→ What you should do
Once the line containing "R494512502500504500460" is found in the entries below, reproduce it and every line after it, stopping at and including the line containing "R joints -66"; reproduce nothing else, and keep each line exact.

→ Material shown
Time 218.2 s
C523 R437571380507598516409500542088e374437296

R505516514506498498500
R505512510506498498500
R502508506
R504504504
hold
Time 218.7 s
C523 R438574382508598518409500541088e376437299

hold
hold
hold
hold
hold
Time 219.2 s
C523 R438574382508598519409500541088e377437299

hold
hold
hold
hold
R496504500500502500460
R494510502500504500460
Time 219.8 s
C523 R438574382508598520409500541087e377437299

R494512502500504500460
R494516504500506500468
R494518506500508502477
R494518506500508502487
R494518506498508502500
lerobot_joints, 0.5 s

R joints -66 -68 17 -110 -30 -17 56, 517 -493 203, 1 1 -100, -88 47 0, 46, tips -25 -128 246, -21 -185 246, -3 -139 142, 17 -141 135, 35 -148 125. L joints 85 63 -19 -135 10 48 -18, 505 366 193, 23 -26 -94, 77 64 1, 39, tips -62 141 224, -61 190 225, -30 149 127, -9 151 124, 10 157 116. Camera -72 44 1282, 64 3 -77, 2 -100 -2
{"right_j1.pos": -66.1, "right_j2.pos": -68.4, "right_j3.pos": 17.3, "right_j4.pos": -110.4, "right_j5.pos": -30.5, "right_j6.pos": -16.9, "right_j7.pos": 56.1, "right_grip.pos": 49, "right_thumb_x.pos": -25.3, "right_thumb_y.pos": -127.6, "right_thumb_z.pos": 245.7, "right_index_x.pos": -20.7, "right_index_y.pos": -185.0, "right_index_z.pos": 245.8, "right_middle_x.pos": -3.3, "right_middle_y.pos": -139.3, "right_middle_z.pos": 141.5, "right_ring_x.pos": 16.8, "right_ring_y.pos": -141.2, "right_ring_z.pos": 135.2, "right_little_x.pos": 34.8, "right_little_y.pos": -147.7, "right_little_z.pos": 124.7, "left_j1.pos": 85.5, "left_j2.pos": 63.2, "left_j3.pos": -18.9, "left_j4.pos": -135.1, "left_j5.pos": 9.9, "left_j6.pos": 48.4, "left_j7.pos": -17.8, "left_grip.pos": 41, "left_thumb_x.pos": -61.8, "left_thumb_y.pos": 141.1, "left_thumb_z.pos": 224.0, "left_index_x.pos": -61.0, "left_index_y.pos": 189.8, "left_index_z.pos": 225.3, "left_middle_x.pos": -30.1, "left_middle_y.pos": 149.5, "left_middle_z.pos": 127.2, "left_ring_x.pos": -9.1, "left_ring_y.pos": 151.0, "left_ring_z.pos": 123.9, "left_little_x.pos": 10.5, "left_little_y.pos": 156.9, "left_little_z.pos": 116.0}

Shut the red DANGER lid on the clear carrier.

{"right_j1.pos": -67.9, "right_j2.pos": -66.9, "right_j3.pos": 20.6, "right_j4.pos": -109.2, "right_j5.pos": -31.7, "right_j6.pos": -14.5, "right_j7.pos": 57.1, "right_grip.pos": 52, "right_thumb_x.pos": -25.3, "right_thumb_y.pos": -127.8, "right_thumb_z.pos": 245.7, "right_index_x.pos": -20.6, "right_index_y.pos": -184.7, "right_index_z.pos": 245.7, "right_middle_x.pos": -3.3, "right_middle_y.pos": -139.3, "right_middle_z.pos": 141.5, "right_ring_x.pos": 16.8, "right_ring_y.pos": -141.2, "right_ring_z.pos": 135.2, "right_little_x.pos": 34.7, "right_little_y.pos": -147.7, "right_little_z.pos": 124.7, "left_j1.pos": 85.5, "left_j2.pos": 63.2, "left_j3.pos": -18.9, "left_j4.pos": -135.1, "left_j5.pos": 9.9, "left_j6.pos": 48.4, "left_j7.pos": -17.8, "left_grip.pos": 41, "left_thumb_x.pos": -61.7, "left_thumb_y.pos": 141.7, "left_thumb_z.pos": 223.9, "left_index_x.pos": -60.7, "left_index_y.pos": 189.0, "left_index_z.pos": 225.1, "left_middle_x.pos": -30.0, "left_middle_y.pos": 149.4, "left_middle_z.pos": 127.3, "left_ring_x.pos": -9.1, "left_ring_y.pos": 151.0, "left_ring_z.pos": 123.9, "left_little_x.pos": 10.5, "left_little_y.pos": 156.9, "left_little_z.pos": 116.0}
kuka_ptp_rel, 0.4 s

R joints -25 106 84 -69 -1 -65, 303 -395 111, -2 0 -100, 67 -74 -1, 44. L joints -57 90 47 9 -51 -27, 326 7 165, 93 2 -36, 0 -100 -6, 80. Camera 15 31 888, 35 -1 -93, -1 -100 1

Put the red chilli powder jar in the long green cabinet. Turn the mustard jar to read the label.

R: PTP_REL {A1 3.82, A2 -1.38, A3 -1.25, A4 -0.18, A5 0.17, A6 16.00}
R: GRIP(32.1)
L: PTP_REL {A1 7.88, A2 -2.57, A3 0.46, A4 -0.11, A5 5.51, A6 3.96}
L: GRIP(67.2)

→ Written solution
R494512502500504500460
R494516504500506500468
R494518506500508502477
R494518506500508502487
R494518506498508502500
lerobot_joints, 0.5 s

R joints -66 -68 17 -110 -30 -17 56, 517 -493 203, 1 1 -100, -88 47 0, 46, tips -25 -128 246, -21 -185 246, -3 -139 142, 17 -141 135, 35 -148 125. L joints 85 63 -19 -135 10 48 -18, 505 366 193, 23 -26 -94, 77 64 1, 39, tips -62 141 224, -61 190 225, -30 149 127, -9 151 124, 10 157 116. Camera -72 44 1282, 64 3 -77, 2 -100 -2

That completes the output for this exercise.